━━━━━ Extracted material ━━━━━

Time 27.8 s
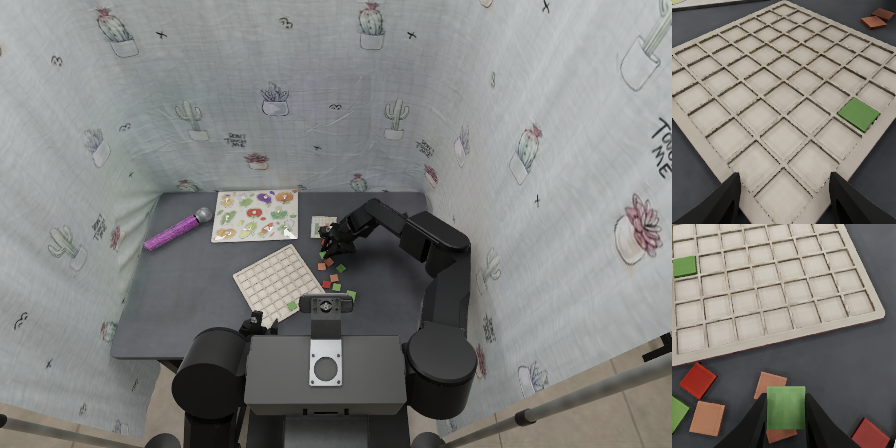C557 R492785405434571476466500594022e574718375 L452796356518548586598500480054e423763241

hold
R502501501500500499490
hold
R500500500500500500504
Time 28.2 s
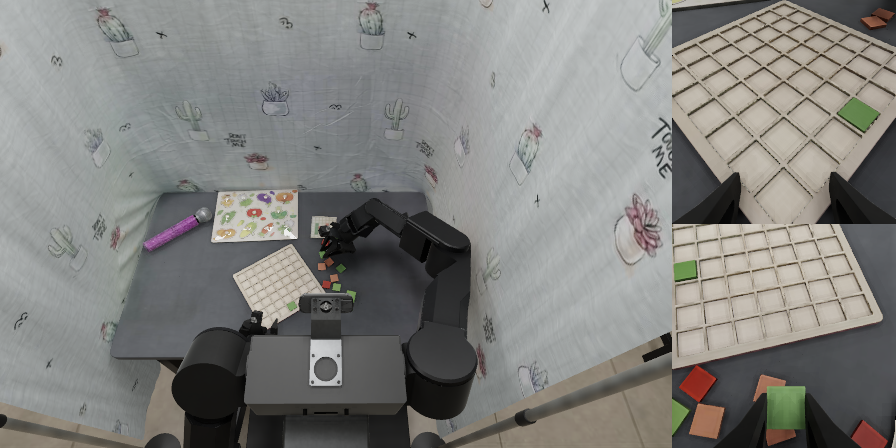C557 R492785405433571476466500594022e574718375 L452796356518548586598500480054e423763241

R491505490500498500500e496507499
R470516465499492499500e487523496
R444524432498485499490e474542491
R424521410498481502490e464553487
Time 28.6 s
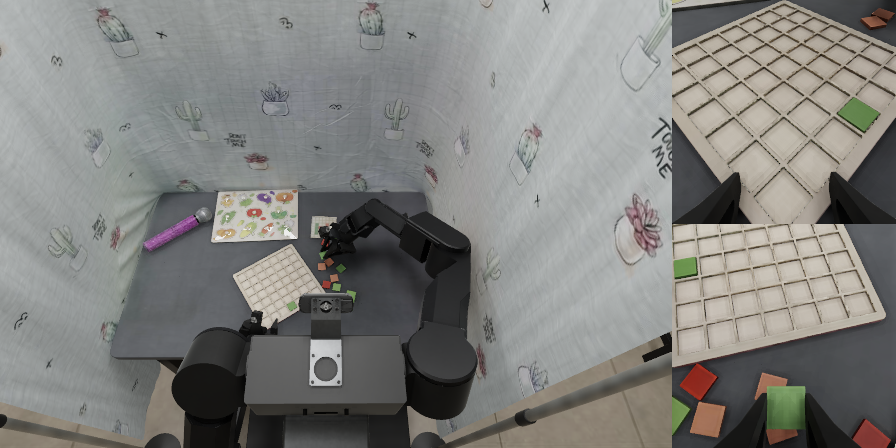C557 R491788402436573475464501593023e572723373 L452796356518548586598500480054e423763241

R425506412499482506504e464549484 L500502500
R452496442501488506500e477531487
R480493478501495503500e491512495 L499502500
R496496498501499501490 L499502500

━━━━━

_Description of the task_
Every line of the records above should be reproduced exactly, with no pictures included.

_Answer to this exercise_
Time 27.8 s
C557 R492785405434571476466500594022e574718375 L452796356518548586598500480054e423763241

hold
R502501501500500499490
hold
R500500500500500500504
Time 28.2 s
C557 R492785405433571476466500594022e574718375 L452796356518548586598500480054e423763241

R491505490500498500500e496507499
R470516465499492499500e487523496
R444524432498485499490e474542491
R424521410498481502490e464553487
Time 28.6 s
C557 R491788402436573475464501593023e572723373 L452796356518548586598500480054e423763241

R425506412499482506504e464549484 L500502500
R452496442501488506500e477531487
R480493478501495503500e491512495 L499502500
R496496498501499501490 L499502500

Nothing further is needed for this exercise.